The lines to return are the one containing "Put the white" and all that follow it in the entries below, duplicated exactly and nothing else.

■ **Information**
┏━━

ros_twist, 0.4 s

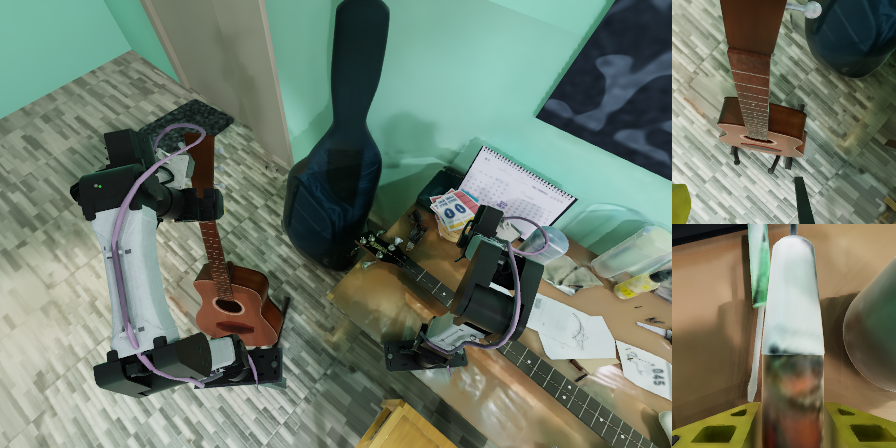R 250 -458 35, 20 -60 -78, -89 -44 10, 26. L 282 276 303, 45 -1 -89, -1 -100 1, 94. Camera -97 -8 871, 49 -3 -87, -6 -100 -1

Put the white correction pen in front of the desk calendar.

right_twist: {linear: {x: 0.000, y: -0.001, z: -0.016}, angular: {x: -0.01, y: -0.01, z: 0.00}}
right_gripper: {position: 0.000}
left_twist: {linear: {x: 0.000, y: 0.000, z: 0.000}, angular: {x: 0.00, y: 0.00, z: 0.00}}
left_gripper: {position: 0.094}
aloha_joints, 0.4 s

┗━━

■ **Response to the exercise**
Put the white correction pen in front of the desk calendar.

right_twist: {linear: {x: 0.000, y: -0.001, z: -0.016}, angular: {x: -0.01, y: -0.01, z: 0.00}}
right_gripper: {position: 0.000}
left_twist: {linear: {x: 0.000, y: 0.000, z: 0.000}, angular: {x: 0.00, y: 0.00, z: 0.00}}
left_gripper: {position: 0.094}
aloha_joints, 0.4 s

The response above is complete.